Cherreads

Chapter 31 - Chapter 31: Judged Beyond Time

Emrah did not move at first.

The world around him was already in motion—too much motion. Steel rang against bone. Screams tore through the air and were cut short just as quickly. The ground was soaked dark beneath his feet, not with water, but with blood that steamed as if the land itself rejected it.

Only then did he realize he was not alone.

All around him, people—mostly men—fought for their lives.

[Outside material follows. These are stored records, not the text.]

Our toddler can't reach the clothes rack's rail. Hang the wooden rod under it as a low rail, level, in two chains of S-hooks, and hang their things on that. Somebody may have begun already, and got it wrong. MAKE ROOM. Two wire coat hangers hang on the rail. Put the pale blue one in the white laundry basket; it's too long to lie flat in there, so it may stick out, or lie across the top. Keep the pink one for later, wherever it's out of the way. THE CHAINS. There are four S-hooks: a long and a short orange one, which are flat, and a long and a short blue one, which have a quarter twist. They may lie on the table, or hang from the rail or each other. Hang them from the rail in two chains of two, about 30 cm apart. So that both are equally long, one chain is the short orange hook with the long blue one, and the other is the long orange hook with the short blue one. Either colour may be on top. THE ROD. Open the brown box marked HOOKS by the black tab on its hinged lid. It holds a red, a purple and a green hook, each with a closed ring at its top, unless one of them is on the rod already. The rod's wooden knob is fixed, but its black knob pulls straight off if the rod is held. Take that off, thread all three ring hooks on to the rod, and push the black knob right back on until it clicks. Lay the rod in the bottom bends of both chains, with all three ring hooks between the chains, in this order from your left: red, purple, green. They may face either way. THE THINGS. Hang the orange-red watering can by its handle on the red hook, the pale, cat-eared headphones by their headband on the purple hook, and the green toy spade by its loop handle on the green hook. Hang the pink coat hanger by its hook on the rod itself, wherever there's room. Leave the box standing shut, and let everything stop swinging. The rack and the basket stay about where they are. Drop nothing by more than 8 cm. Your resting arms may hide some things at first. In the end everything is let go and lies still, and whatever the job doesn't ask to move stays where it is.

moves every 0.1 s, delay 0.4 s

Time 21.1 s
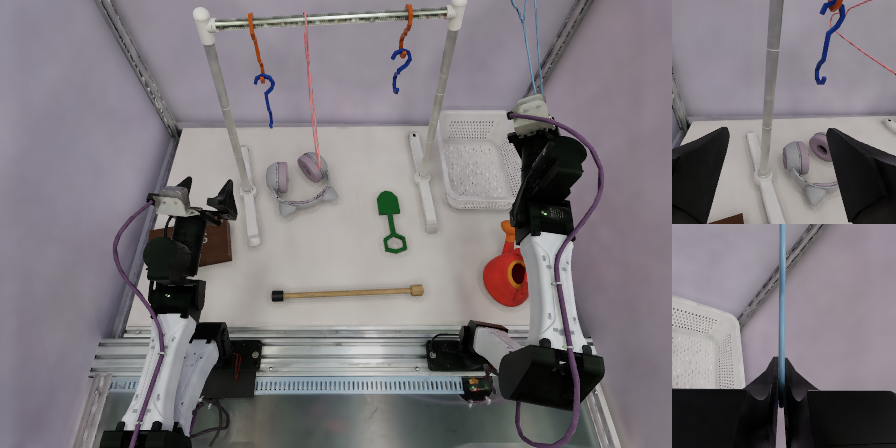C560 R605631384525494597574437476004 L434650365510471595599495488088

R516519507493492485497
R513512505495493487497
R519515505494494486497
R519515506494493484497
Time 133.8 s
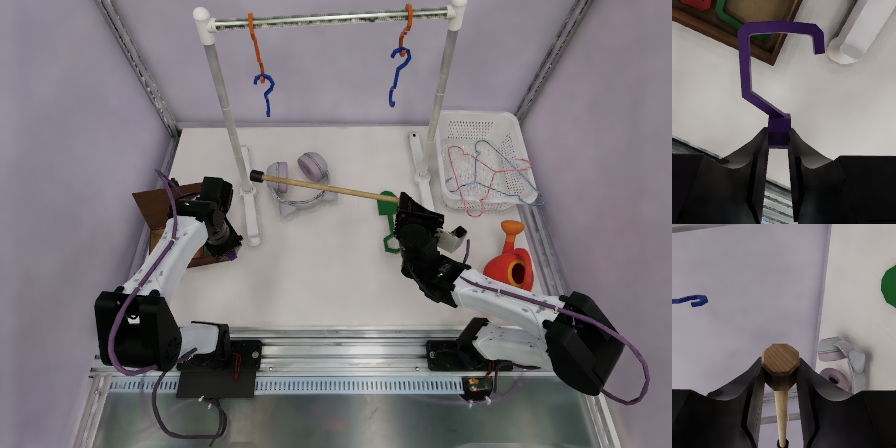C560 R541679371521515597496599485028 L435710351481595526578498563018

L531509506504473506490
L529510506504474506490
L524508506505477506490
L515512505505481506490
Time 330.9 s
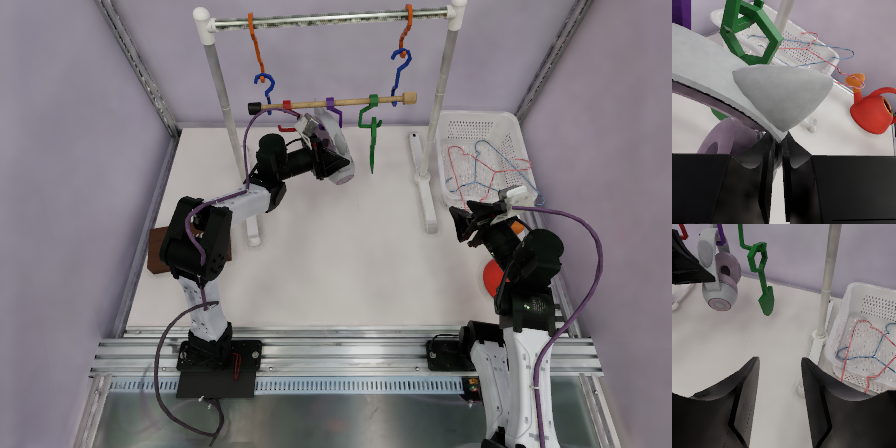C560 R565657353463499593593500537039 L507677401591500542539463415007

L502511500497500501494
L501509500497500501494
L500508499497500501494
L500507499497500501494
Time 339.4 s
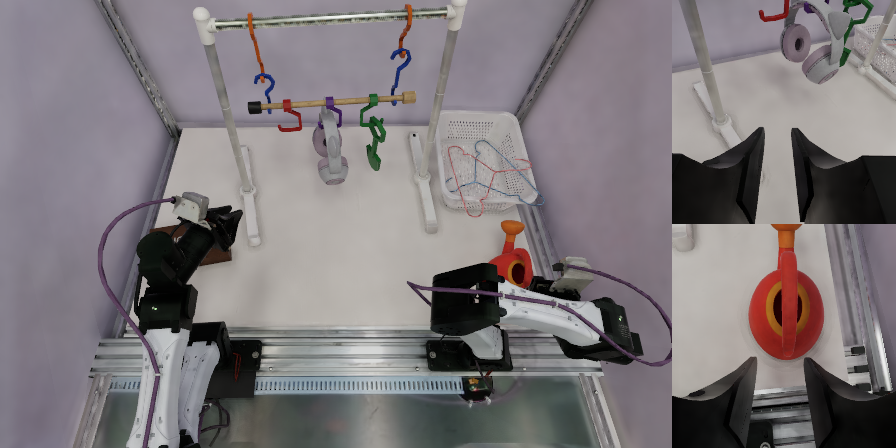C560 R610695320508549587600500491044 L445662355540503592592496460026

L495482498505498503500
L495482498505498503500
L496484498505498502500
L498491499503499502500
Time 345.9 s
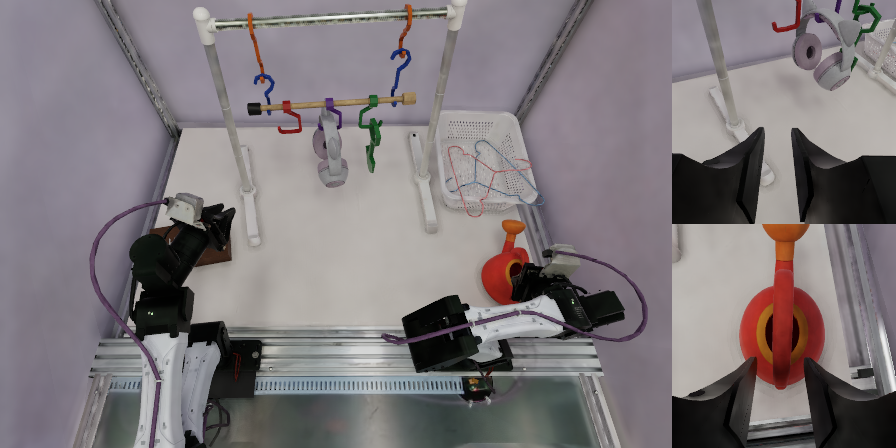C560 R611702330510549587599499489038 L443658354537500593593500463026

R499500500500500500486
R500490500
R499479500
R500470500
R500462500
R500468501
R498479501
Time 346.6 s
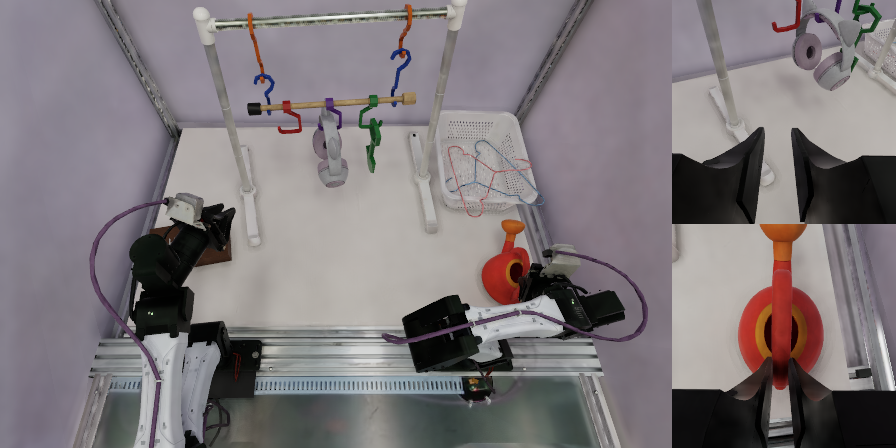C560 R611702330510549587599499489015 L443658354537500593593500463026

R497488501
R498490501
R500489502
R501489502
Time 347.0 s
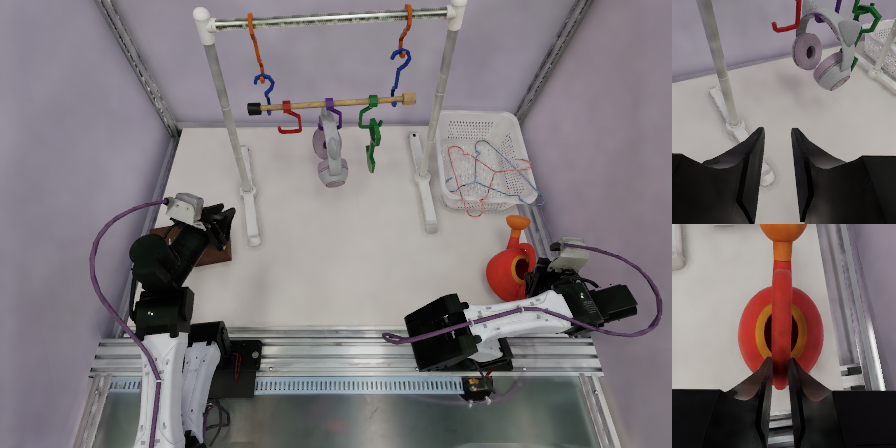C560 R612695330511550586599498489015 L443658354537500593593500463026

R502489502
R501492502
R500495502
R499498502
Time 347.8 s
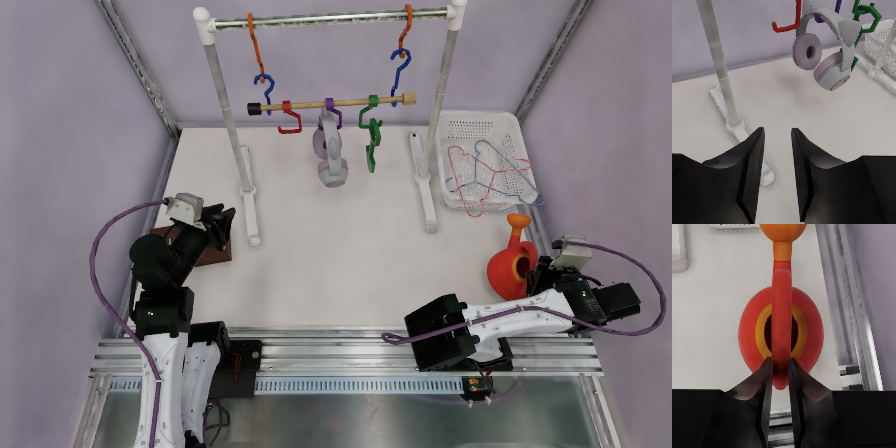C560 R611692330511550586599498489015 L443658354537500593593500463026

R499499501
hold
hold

Some wielded blades. Others used crude magic, fire bursting from trembling hands or lightning snapping wildly through the air. None of them looked calm. None of them looked prepared. Their faces carried the same expression Emrah felt settling into his own bones.

This was not training.

This was slaughter with a delay.

A creature lunged from the left—too fast, too sudden. Emrah reacted on instinct, the Infinity Blade forming in his hand in a flash of cold weight. The strike barely saved him. Claws scraped across the blade, sending a shock up his arm so violent his fingers went numb.

One hit.

That was all it would take.

He tried to freeze time.

Nothing happened.

No stillness. No silence. No suspended world.

The realization hit harder than the creature's claws.

It doesn't work here.

The system did not explain. It did not apologize. It simply stayed silent.

Emrah exhaled slowly, forcing panic down into something sharper.

"Alright," he muttered. "Then I'll do this the old way."

Another creature rushed him—this one twisted, hunched, its jaw split too wide, rows of teeth clicking as it moved. Emrah willed the Infinity Blade to change.

The weapon responded.

Metal screamed as it expanded, the blade stretching, thickening, becoming massive—an oversized sword like something torn from myth or a Final Fantasy legend. The weight should have crushed him.

It didn't.

Emrah stepped forward and swung.

The creature didn't even have time to scream.

The blade cleaved through flesh, bone, and whatever passed for a soul, burying itself into the ground behind it. Emrah wrenched it free and turned, already moving, already adapting.

They came in waves.

Some flew. Some crawled. Some moved with disturbing intelligence, feinting, retreating, circling. Emrah learned quickly—too quickly—how each one killed. A tail strike meant poison. A glowing mark meant explosion. A whisper in the air meant mind intrusion.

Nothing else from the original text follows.